Still, the Pill wasn't going to be available over the counter soon enough to solve my problem. Fortunately, I discovered that there is one health care provider that's a pioneer in disconnecting birth control pills from mandatory pelvic exams: Planned Parenthood. So I went there.

Passing through the bullet-proof, bomb-proof entrance to the DC clinic was a little unnerving; while I sat in the waiting room watching The View with a bunch of young women and solo men, I got slightly paranoid about errant bullets or bombs from anti-abortion nuts. But the visit turned out to be painless. After I filled out a lot of paperwork asking about my medical history, a nurse took my blood pressure—which, unlike a pelvic exam, is actually related to the potential risks of the Pill—asked me some questions about my history, and then wrote me a prescription. And unlike my doctor, she even offered to write it so that I could get three packs at a time instead of one.

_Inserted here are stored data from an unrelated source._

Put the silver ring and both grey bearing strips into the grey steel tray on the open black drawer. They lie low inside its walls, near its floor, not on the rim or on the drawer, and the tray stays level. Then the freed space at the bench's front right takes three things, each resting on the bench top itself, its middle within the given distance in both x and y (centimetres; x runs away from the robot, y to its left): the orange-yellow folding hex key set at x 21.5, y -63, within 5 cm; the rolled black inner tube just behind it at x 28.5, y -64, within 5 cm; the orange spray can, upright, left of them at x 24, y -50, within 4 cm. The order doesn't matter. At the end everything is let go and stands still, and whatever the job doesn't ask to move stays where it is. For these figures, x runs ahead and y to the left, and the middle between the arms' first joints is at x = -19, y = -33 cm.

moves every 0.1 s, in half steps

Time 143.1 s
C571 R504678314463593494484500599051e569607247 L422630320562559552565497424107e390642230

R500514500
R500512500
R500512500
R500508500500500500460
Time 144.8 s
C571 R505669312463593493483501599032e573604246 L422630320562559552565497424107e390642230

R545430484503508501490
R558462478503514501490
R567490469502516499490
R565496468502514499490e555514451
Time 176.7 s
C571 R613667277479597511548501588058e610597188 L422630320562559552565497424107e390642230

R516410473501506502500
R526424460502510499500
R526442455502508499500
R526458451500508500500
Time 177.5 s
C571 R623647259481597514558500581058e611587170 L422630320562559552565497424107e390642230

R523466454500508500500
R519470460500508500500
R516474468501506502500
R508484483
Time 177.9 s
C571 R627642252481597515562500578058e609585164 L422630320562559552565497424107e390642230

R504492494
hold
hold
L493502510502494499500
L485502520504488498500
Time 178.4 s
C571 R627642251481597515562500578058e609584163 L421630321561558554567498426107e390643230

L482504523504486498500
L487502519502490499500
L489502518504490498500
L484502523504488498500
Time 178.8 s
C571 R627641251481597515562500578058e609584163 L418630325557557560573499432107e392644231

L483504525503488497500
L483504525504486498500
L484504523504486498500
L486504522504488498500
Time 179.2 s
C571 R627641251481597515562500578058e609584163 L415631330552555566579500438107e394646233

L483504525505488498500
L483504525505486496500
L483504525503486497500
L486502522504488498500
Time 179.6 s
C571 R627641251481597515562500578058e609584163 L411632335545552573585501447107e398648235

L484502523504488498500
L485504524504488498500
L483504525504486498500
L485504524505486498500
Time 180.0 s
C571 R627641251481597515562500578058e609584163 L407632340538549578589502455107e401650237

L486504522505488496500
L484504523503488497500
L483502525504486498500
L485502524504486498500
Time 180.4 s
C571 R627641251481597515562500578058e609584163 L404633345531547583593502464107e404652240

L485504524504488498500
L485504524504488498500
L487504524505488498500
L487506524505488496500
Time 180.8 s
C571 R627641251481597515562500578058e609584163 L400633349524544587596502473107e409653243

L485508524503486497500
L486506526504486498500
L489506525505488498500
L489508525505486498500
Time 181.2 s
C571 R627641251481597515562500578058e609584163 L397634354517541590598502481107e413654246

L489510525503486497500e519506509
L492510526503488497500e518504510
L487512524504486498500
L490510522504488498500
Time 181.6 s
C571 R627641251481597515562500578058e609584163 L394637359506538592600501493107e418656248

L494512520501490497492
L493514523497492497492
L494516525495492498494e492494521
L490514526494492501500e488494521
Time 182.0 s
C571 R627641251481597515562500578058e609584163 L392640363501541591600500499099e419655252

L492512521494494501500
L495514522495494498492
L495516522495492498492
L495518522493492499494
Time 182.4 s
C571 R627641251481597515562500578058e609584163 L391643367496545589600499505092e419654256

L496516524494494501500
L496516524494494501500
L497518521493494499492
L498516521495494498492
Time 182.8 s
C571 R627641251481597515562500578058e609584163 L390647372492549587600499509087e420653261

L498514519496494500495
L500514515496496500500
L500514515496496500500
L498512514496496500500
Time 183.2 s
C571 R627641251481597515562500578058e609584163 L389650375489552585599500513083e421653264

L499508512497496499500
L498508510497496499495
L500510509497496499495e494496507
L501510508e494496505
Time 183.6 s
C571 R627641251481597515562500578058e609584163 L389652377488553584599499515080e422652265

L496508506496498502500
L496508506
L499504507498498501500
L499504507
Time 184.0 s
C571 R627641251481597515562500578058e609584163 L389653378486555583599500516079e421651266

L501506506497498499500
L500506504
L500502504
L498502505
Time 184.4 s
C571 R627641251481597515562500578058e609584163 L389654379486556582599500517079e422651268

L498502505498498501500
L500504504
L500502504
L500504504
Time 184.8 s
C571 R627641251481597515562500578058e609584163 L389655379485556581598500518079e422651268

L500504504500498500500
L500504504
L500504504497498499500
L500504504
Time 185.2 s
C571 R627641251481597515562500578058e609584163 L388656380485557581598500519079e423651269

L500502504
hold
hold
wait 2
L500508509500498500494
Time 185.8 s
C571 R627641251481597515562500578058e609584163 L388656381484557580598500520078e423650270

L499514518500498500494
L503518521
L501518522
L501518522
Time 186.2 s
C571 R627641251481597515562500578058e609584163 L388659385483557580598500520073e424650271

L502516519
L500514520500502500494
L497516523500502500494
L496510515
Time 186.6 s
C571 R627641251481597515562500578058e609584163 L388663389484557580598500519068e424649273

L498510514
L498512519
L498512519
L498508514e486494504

Without insurance, the visit would cost $130, which isn't cheap, but it's still likely to be much cheaper than a full-on pelvic exam and all the related lab work. (Planned Parenthood also charges on a sliding scale, so the cost can be less depending on income.) It was worth it, mainly because I got my prescription without having to take my clothes off. And in a year, I might go back for a checkup with a doctor. But if I do, it will be because I think it's the right thing to do, not because I don't have a choice.